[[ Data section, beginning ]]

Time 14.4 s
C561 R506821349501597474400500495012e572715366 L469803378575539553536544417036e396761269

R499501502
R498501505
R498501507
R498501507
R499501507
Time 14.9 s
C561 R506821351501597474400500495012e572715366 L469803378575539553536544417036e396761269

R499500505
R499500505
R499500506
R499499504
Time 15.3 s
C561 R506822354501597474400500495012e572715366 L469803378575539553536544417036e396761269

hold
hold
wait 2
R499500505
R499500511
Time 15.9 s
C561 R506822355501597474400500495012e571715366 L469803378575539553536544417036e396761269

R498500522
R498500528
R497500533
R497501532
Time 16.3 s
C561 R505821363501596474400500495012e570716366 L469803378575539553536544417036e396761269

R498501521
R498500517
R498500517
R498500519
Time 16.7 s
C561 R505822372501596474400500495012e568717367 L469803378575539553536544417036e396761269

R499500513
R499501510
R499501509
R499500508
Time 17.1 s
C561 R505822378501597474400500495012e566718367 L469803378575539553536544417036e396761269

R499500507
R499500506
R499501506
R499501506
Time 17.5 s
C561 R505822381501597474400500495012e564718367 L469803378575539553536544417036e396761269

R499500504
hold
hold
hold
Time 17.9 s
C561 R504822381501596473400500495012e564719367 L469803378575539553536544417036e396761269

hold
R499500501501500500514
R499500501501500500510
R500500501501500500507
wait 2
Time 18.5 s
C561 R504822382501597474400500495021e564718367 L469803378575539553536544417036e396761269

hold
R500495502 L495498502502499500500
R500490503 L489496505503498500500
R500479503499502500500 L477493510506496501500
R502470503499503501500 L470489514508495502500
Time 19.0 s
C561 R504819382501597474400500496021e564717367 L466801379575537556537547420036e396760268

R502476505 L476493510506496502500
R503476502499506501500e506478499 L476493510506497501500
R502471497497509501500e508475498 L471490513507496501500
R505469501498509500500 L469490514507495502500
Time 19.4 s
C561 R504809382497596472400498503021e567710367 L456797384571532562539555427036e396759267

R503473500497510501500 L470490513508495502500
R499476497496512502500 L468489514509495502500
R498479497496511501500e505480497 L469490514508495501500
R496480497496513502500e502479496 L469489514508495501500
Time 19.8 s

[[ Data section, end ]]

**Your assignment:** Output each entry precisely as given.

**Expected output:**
Time 14.4 s
C561 R506821349501597474400500495012e572715366 L469803378575539553536544417036e396761269

R499501502
R498501505
R498501507
R498501507
R499501507
Time 14.9 s
C561 R506821351501597474400500495012e572715366 L469803378575539553536544417036e396761269

R499500505
R499500505
R499500506
R499499504
Time 15.3 s
C561 R506822354501597474400500495012e572715366 L469803378575539553536544417036e396761269

hold
hold
wait 2
R499500505
R499500511
Time 15.9 s
C561 R506822355501597474400500495012e571715366 L469803378575539553536544417036e396761269

R498500522
R498500528
R497500533
R497501532
Time 16.3 s
C561 R505821363501596474400500495012e570716366 L469803378575539553536544417036e396761269

R498501521
R498500517
R498500517
R498500519
Time 16.7 s
C561 R505822372501596474400500495012e568717367 L469803378575539553536544417036e396761269

R499500513
R499501510
R499501509
R499500508
Time 17.1 s
C561 R505822378501597474400500495012e566718367 L469803378575539553536544417036e396761269

R499500507
R499500506
R499501506
R499501506
Time 17.5 s
C561 R505822381501597474400500495012e564718367 L469803378575539553536544417036e396761269

R499500504
hold
hold
hold
Time 17.9 s
C561 R504822381501596473400500495012e564719367 L469803378575539553536544417036e396761269

hold
R499500501501500500514
R499500501501500500510
R500500501501500500507
wait 2
Time 18.5 s
C561 R504822382501597474400500495021e564718367 L469803378575539553536544417036e396761269

hold
R500495502 L495498502502499500500
R500490503 L489496505503498500500
R500479503499502500500 L477493510506496501500
R502470503499503501500 L470489514508495502500
Time 19.0 s
C561 R504819382501597474400500496021e564717367 L466801379575537556537547420036e396760268

R502476505 L476493510506496502500
R503476502499506501500e506478499 L476493510506497501500
R502471497497509501500e508475498 L471490513507496501500
R505469501498509500500 L469490514507495502500
Time 19.4 s
C561 R504809382497596472400498503021e567710367 L456797384571532562539555427036e396759267

R503473500497510501500 L470490513508495502500
R499476497496512502500 L468489514509495502500
R498479497496511501500e505480497 L469490514508495501500
R496480497496513502500e502479496 L469489514508495501500
Time 19.8 s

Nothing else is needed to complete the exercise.